The tariff situation may resolve itself through diplomacy or evolving US priorities. But the underlying structural vulnerabilities will remain. Iceland’s currency will continue to fluctuate. Housing will remain expensive. Import costs will vary with global sentiment and exchange rates.

What’s needed isn’t just policy tweaks but an honest reckoning with the Oddssonian trade-offs built into Iceland’s economic model. The country can continue prioritising adaptation and growth over stability and predictability, accepting that external shocks will keep translating into domestic hardship. Or it can acknowledge that an economic model that consistently makes life harder for ordinary families might need fundamental revision.
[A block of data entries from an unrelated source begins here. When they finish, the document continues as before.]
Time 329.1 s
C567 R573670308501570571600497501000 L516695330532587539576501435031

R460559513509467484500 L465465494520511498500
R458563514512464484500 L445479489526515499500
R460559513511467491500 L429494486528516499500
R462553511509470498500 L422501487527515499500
Ólafur Tvistur embodies that choice. His story isn’t Dickensian melodrama. Those were problems of poverty in a poor country. This is something newer and more complex. It’s middle-class precarity in a wealthy nation whose economic structure systematically transfers global volatility to household budgets.

The Oddsson effect continues, written into the foundation of how Iceland works. The question is whether that foundation serves the people living on top of it.

*Editor’s note: This article uses Oddsson, and Oddsonian, in violation of standard practices in Iceland. In general, patronymics, or what are seen as last names, are not used in Iceland. However, because the basis of this piece depends strongly on international dialogue about the former prime minister, we are violating the practice of using the first name only in the interest of clarity.